Decoding Nature’s Chemistry
Fungi: A new starting point for drug discovery
Dear SoTA,
The future of drug discovery lies in learning from natural evolution, shaped by billions of years of optimization, not in forcing synthetic chemistry on complex biology. Nature offers immense medicinal potential, yet 99% of its chemistry remains unexplored. Unlocking this frontier starts with the ability to rapidly analyze natural molecules at scale.
Expanding chemical space for drug discovery
Small molecule therapeutics remain the cornerstone of modern medicine. Yet most new drugs are built from a limited set of known chemical scaffolds that are easy to synthesize. This has kept discovery efforts clustered in a narrow region of chemical space, repeatedly optimizing known, low-complexity structures rather than exploring novel ones.
Meanwhile, nature operates in a far broader chemical universe. Over billions of years, it has generated complex, functional molecules far beyond the diversity of what humans can make. About half of all approved small-molecule drugs are in fact structurally inspired by natural designs, with evolution optimizing these molecules for biological function.
Many multi-billion-dollar drugs trace their origins to natural molecules: statins (~$17B) for lowering cholesterol, Penicillin (~$10B) for antibiotics, Cyclosporine A (~$3B) for immunosuppression, Fingolimod (~$2B) for multiple sclerosis, and Paclitaxel (~$6B) for cancer therapy. Natural molecules also have faster developmental timelines and a 30% higher chance of passing clinical trials.
The visualization below shows how natural molecules (from animals, bacteria, fungi, and plants) occupy distinct regions of chemical space compared to synthetic ones. Each dot represents a molecule, clustered by similarity.
While screening nature for new molecules has sharply declined since the 1980s due to slow, manual discovery workflows and limited structural identification tools, advances in machine learning and analytical chemistry now make it possible to decode nature’s chemistry at scale. This unlocks vast, bioactive regions of chemical space that were previously out of reach for drug discovery.
Gaia-01: AI for molecular structure prediction from spectra
The key step for knowing what molecules are in a natural sample, and whether they are interesting for drug discovery, is decoding their chemical structure. Mass spectrometry is the fastest and most sensitive method for profiling molecules from natural samples, and its resolution is now orders of magnitude higher than during past large-scale screening efforts. The technology works by breaking molecules into fragments and measuring their mass-to-charge ratios, the patterns of which can be used to infer a molecule’s chemical structure. Recent advances now allow fine-grained distinction between closely related molecules and reconstruction of complex molecular structures directly from natural samples. Modern machine learning transforms this detection tool into a predictive tool for inferring molecular structures directly from complex mixtures of natural molecules.

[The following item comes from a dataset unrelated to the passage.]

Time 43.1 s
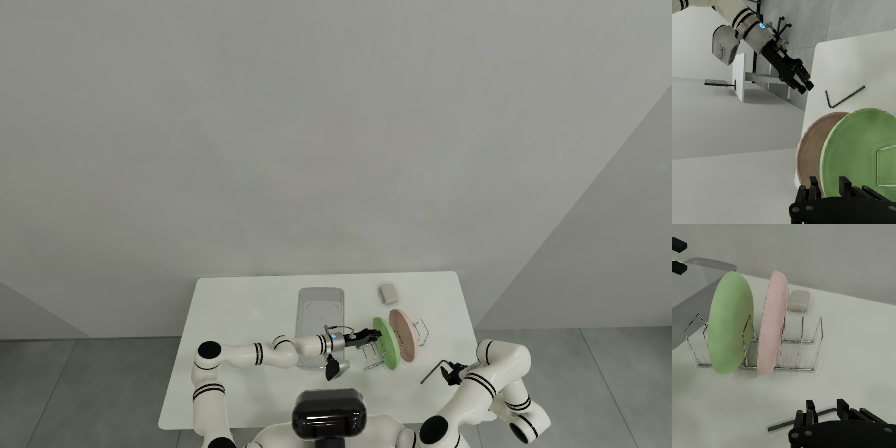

This task would otherwise require lengthy isolation and purification of each molecule, followed by structure determination using more advanced tools such as nuclear magnetic resonance (NMR).
We’ve built Gaia-01, a 1-billion-parameter autoregressive transformer model that predicts molecular structures directly from mass spectrometry data and achieves a 13% performance improvement over the current state of the art. More in our blogpost.
Gaia-01 advances two critical capabilities:
New chemical starting points for drug discovery, directly from nature
Gaia-01 allows us to rapidly identify molecules with drug-like properties from natural samples. From these natural molecules, we can design synthetic analogues for testing against therapeutic targets, bridging nature’s molecular diversity with modern medicinal chemistry.A vastly expanded data foundation for generative molecule design
Current generative small molecule models repurpose known compounds due to limited data. Gaia-01 can recover molecular structures hidden in millions of publicly available mass spectral datapoints, expanding the set of known natural molecules by up to 100-fold. This opens the door to generative models that learn not just from human-made chemistry, but from nature’s own design principles.
At Novogaia, we apply these technologies to decode fungal chemistry. Fungi remain one of nature’s richest but most unexploited sources of pharmacologically active molecules. Our mission is to unlock a new era in drug discovery from fungi by using AI to systematically uncover their molecular diversity and translate it into new therapeutic breakthroughs. To make that happen, we’re building a broader AI-driven discovery pipeline that brings this technology fully to life.
Nature has far more to offer than we’ve ever been able to see. With the right tools, we can finally start to look.
Yours,






Fascinating work on expanding the compond library for early discovery. That 30% trial sucess rate advantage for natural mollecules is understated as a risk reducer in trial design. I'd be curious how the bioavailability profiles of your fungal-derived candidates compare to synthetics when factoring in absorption and metabolic stability for Phase I planning.